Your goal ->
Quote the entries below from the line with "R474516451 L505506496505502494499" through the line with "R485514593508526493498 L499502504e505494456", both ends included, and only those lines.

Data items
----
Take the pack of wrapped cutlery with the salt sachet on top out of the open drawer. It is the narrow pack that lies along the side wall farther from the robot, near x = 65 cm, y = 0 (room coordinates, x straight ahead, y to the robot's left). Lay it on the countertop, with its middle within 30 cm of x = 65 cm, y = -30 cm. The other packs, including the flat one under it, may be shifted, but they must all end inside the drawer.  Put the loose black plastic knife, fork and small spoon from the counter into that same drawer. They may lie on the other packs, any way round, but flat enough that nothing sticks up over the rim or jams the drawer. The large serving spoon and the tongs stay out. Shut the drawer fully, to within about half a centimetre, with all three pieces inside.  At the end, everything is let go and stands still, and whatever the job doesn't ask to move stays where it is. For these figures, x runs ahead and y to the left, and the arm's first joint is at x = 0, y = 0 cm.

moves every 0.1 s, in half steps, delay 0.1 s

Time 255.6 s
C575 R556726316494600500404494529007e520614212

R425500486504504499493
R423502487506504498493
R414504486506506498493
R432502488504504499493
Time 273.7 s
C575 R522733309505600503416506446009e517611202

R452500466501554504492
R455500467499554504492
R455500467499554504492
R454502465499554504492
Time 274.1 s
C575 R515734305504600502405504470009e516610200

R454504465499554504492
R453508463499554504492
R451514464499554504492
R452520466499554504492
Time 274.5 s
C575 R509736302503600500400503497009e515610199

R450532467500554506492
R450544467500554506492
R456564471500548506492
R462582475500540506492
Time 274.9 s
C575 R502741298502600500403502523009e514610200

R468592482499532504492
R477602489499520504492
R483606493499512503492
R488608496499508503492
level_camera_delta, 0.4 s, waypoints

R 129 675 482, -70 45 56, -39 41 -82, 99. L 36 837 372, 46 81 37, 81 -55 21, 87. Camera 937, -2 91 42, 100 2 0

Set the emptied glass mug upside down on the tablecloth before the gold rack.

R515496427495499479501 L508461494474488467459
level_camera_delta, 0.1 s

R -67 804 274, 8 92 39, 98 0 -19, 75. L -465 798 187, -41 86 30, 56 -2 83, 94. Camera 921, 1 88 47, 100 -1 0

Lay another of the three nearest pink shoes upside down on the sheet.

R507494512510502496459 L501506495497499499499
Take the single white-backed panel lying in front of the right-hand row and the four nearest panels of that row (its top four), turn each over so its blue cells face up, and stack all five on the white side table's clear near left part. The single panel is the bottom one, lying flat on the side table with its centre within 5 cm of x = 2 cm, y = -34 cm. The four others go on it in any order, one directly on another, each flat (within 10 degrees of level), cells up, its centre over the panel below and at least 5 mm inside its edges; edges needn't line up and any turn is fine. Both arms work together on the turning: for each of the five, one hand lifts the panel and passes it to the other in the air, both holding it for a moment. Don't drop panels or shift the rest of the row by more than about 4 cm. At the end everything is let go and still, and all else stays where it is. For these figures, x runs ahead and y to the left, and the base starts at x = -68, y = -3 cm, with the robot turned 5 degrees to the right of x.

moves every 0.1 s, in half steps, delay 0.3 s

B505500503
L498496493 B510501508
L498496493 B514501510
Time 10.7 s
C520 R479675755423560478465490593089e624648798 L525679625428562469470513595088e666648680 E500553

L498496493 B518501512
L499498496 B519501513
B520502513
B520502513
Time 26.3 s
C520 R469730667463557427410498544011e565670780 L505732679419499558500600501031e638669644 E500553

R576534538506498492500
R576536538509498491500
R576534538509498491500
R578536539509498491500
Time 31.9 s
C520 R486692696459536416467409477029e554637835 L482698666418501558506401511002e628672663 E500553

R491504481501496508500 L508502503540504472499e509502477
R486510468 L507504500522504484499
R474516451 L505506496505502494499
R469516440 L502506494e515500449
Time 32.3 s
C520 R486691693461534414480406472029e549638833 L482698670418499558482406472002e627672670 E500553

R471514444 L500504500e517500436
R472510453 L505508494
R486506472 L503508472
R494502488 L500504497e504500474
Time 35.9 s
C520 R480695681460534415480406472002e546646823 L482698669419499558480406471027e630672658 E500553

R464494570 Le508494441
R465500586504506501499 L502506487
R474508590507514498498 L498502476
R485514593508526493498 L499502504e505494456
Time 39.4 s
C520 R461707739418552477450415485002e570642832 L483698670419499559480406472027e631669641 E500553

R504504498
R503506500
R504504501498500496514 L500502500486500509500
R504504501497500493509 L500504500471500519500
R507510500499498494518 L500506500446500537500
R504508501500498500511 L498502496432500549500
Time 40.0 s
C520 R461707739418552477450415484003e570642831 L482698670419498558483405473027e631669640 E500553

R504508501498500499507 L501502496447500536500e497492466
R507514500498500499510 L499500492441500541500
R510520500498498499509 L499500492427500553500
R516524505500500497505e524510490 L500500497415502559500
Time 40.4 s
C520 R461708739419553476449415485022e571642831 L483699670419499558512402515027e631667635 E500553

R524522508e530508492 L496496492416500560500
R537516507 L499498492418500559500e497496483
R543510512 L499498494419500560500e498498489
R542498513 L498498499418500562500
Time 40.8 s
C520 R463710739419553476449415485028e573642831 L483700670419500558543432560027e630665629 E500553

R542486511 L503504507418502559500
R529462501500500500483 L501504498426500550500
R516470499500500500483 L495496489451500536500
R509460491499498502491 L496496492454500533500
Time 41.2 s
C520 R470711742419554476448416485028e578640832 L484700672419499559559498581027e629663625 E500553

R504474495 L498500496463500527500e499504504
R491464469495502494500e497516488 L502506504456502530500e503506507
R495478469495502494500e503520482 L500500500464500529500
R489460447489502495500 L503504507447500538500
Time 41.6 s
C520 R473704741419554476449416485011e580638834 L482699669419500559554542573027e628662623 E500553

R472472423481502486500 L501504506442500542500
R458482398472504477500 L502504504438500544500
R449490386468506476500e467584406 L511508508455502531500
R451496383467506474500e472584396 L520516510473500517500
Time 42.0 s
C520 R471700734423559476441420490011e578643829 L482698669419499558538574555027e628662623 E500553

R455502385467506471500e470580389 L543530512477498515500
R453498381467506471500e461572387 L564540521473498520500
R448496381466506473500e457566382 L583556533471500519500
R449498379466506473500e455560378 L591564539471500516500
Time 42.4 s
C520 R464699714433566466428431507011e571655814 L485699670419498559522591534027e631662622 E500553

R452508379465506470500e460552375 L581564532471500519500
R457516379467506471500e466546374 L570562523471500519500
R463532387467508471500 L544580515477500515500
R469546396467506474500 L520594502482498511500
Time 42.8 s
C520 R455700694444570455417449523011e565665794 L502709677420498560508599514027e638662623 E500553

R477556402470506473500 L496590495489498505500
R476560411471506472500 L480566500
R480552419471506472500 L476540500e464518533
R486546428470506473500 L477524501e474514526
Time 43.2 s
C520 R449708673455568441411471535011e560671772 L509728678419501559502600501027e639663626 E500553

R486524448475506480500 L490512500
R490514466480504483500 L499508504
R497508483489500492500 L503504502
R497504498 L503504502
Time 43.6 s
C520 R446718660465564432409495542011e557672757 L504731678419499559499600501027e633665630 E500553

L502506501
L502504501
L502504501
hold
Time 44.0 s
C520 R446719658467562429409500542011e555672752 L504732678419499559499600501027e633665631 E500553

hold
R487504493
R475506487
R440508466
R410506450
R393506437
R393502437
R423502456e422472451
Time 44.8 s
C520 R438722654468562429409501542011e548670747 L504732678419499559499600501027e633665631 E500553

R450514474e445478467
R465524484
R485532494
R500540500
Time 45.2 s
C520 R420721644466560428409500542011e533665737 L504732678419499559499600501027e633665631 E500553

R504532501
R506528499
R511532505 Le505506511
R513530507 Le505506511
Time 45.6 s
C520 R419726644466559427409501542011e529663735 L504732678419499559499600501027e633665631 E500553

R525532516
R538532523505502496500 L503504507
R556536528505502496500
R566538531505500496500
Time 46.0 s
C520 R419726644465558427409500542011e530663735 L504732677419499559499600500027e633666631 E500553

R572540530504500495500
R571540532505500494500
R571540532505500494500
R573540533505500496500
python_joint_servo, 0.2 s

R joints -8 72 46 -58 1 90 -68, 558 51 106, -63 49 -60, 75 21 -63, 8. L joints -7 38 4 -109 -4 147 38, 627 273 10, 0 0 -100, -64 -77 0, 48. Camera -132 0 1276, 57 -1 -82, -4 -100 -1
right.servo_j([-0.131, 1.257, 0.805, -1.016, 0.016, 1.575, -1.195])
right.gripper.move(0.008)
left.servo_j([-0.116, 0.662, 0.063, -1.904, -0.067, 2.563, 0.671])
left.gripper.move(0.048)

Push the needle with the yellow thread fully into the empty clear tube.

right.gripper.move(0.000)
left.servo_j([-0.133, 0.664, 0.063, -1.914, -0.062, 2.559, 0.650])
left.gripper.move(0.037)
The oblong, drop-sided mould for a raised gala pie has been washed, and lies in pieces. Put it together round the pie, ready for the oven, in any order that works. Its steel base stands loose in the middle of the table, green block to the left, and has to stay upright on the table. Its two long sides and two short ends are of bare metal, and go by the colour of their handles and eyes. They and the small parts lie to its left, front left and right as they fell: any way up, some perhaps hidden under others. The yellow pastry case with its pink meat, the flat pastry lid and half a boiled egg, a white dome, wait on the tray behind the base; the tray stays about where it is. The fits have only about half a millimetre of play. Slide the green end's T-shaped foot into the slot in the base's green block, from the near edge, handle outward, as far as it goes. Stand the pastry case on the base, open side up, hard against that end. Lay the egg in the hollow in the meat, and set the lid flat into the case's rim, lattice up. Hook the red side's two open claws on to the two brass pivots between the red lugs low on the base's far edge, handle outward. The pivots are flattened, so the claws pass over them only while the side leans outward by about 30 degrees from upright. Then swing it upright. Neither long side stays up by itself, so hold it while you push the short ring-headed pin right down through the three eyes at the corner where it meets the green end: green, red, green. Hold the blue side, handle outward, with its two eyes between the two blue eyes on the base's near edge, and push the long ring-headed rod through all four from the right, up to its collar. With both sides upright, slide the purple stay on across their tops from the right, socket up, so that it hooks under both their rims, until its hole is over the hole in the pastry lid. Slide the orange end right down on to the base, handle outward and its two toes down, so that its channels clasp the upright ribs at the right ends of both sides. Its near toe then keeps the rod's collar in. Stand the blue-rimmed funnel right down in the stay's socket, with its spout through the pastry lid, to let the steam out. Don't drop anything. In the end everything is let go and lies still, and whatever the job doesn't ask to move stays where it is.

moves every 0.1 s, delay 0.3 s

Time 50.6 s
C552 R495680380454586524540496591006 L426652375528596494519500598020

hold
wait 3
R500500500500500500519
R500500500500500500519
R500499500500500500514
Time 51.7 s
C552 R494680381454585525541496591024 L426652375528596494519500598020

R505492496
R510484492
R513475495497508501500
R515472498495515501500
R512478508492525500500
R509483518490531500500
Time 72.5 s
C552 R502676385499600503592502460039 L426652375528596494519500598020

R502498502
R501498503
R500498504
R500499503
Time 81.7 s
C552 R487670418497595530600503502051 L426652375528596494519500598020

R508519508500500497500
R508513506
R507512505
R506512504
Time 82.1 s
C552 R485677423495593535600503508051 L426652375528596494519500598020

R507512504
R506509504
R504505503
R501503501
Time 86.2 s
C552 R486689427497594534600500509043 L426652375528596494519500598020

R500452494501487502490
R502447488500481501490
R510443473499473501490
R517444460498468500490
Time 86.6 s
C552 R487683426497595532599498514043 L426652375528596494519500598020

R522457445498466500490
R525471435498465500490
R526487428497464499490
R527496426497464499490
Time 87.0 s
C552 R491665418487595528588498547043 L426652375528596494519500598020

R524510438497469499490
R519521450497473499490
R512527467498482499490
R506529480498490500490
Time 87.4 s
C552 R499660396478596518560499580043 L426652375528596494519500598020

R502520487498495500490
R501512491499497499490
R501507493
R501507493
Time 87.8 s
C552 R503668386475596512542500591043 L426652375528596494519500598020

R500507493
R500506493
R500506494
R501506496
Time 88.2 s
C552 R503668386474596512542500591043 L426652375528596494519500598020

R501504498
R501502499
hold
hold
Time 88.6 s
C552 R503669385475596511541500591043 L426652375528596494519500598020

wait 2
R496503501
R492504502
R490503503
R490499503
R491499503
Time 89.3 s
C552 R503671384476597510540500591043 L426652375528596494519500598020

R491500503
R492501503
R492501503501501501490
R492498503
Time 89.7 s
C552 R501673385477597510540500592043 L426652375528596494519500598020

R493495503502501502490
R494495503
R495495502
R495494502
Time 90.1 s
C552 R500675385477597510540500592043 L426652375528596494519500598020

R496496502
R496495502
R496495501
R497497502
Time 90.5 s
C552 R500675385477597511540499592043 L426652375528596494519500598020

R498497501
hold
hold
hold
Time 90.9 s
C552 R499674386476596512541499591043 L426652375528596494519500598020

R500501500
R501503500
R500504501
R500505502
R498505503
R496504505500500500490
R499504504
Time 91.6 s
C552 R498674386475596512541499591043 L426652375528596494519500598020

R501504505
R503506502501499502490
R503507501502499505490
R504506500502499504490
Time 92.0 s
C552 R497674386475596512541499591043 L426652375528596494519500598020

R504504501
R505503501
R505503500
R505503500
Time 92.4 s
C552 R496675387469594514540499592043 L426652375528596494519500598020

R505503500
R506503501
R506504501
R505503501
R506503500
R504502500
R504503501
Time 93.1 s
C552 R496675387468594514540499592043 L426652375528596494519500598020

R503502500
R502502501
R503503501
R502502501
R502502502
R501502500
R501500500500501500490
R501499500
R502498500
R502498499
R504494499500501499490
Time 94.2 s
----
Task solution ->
R474516451 L505506496505502494499
R469516440 L502506494e515500449
Time 32.3 s
C520 R486691693461534414480406472029e549638833 L482698670418499558482406472002e627672670 E500553

R471514444 L500504500e517500436
R472510453 L505508494
R486506472 L503508472
R494502488 L500504497e504500474
Time 35.9 s
C520 R480695681460534415480406472002e546646823 L482698669419499558480406471027e630672658 E500553

R464494570 Le508494441
R465500586504506501499 L502506487
R474508590507514498498 L498502476
R485514593508526493498 L499502504e505494456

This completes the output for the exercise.